A tfp0 patch for iOS 9, based on the Pegasus/Trident vulnerabilities.
On macOS with XCode:
make
On a different OS with an iOS SDK and ldid installed:
-
Download a XNU source tarball and unzip it.
-
Download an IOKitUser source tarball and unzip it.
-
Export the following environment variables:
LIBKERN=path/to/xnu/libkern OSFMK=path/to/xnu/osfmk IOKIT=path/to/IOKitUser IGCC=ios-compiler-command LIBTOOL=ios-libtool-command SIGN=ldid SIGN_FLAGS=-S
./cl0ver panic [log=file]
Panic the device, loading to PC:
on 32-bit: the base address of __DATA.__const
on 64-bit: the OSString vtable
./cl0ver slide [log=file]
Print kernel slide
./cl0ver dump [log=file]
Dump kernel to kernel.bin
./cl0ver [log=file]
Apply tfp0 kernel patch
If log=file is give, output is written to "file" instead of stderr/syslog.

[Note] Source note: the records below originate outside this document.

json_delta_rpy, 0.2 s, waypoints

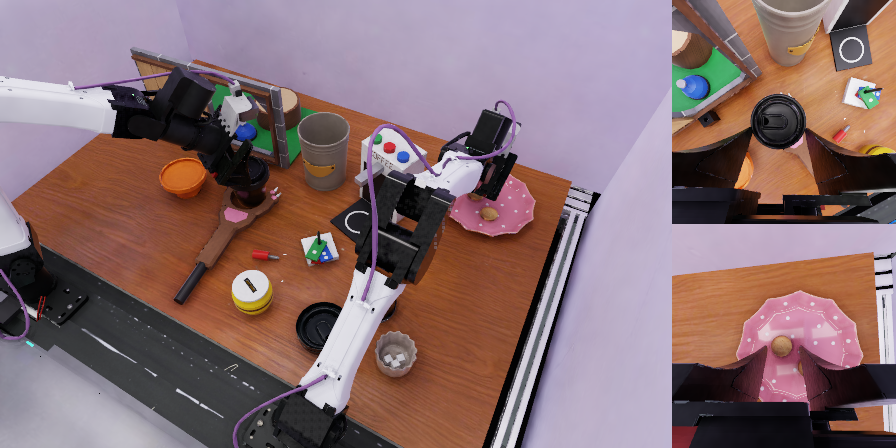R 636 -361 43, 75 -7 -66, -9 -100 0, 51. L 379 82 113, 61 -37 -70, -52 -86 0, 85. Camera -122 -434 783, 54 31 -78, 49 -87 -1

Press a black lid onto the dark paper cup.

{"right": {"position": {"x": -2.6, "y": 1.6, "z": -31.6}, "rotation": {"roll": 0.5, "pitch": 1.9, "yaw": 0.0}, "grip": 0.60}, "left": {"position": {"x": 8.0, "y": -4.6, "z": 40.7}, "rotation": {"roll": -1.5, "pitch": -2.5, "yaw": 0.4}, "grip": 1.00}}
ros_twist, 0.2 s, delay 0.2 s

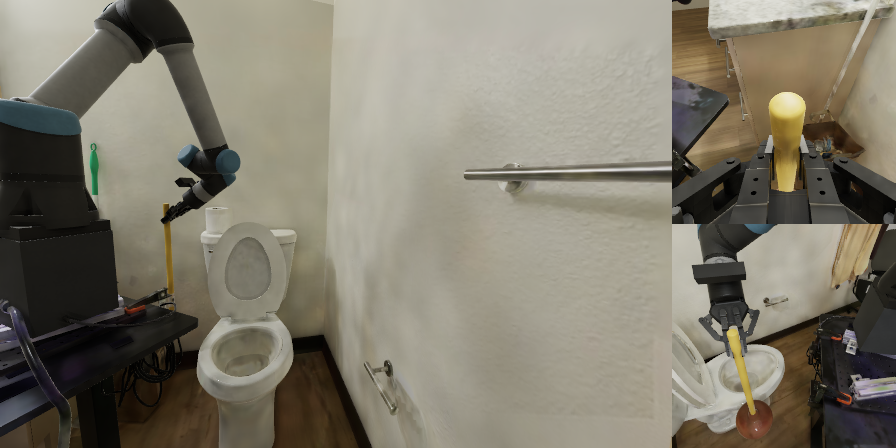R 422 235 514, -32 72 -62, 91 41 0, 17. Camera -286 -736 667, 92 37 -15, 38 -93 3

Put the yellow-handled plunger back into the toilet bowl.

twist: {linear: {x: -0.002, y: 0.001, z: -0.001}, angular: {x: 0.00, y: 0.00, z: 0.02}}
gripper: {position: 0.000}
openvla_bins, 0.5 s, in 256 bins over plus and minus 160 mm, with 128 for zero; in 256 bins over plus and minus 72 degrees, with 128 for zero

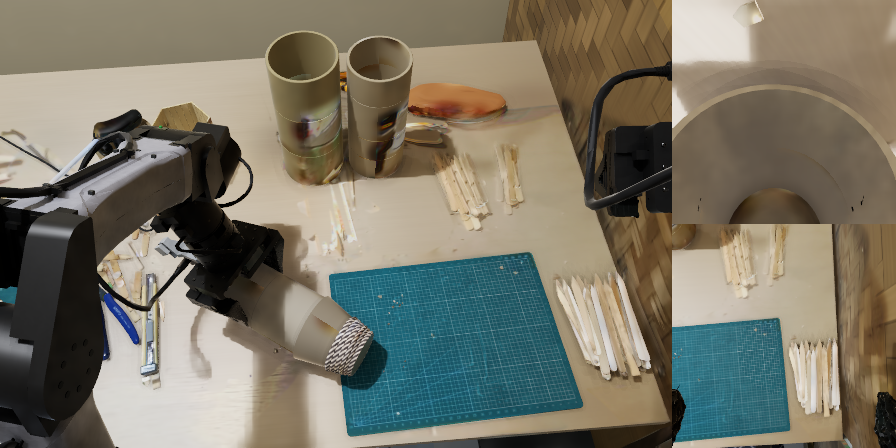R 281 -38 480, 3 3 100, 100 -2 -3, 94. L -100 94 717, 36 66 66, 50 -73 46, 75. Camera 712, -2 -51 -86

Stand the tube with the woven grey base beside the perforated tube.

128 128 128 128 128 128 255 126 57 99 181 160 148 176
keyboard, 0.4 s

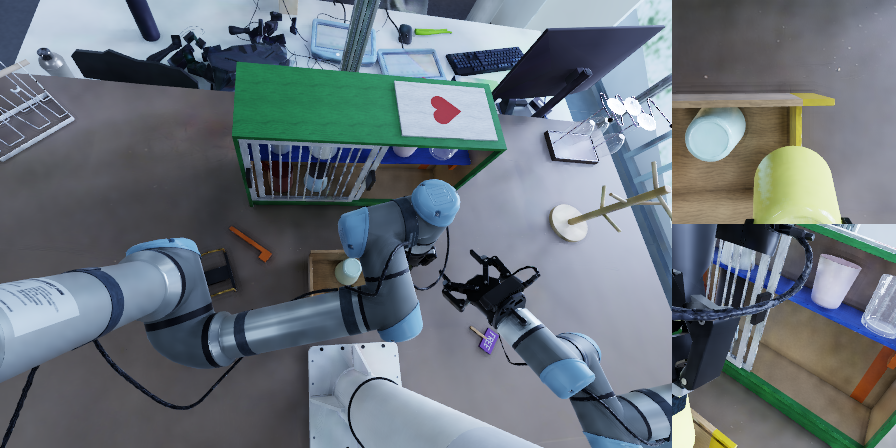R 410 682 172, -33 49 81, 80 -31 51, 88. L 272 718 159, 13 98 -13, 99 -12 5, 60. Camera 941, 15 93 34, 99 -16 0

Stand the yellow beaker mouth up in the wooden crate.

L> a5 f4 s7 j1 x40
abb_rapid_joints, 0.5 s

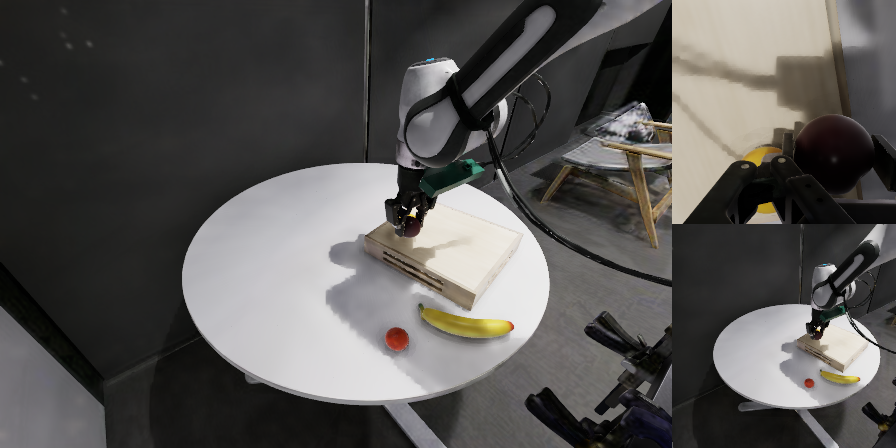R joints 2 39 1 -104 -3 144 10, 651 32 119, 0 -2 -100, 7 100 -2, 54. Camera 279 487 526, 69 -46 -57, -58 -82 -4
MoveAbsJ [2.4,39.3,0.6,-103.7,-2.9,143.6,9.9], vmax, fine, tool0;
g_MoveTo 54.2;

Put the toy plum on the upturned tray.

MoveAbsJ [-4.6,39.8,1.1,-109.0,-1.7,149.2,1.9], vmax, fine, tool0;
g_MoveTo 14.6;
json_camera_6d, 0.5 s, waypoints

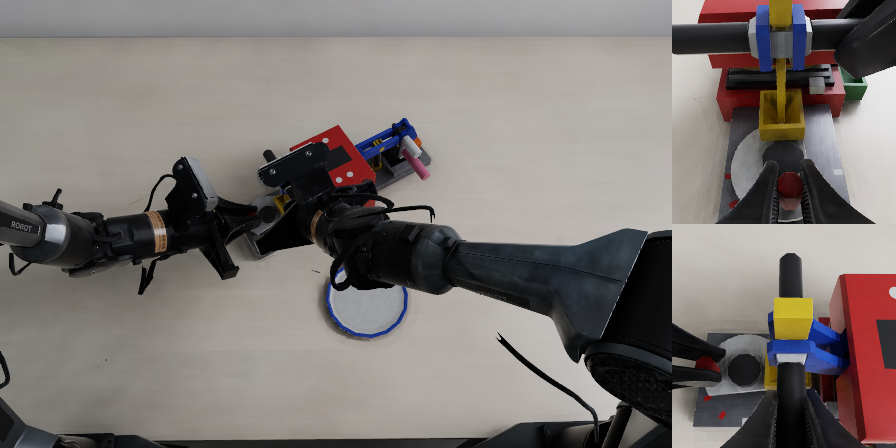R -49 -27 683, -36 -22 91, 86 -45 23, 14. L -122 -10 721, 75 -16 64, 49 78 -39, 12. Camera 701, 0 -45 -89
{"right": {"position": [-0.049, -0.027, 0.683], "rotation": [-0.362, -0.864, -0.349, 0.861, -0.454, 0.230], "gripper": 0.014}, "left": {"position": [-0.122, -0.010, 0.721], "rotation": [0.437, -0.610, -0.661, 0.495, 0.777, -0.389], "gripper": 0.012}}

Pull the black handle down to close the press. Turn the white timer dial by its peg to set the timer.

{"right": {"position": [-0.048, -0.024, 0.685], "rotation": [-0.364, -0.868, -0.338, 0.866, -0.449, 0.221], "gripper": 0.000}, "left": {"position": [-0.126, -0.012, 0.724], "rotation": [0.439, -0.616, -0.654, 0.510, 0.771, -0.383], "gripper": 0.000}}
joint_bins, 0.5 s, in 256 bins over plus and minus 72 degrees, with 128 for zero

This repo doesn't contain any code for a GUI/Sandbox app, but a libcl0ver.a is built, which can be linked against. You'll most likely wanna call functions from exploit.h.
And you'll want to call them like:
dump_kernel([[NSHomeDirectory() stringByAppendingPathComponent:@"Documents"] stringByAppendingPathComponent:@"kernel.bin"].UTF8String);
// or
get_kernel_task([NSHomeDirectory() stringByAppendingPathComponent:@"Documents"].UTF8String);
If you want to run this on a device whose OSString vtable and stack anchor are not in the registry, create a file at /etc/cl0ver/config.txt, containing in hexadecimal the stack anchor on line 1 and the unslid OSString vtable address on line 2.
Also, make sure /etc/cl0ver/ exists and is writable by the current user, if you want offsets to get cached.
[ Here ]
Unless otherwise noted at the top of the file, all files in this repository are released under the MIT License.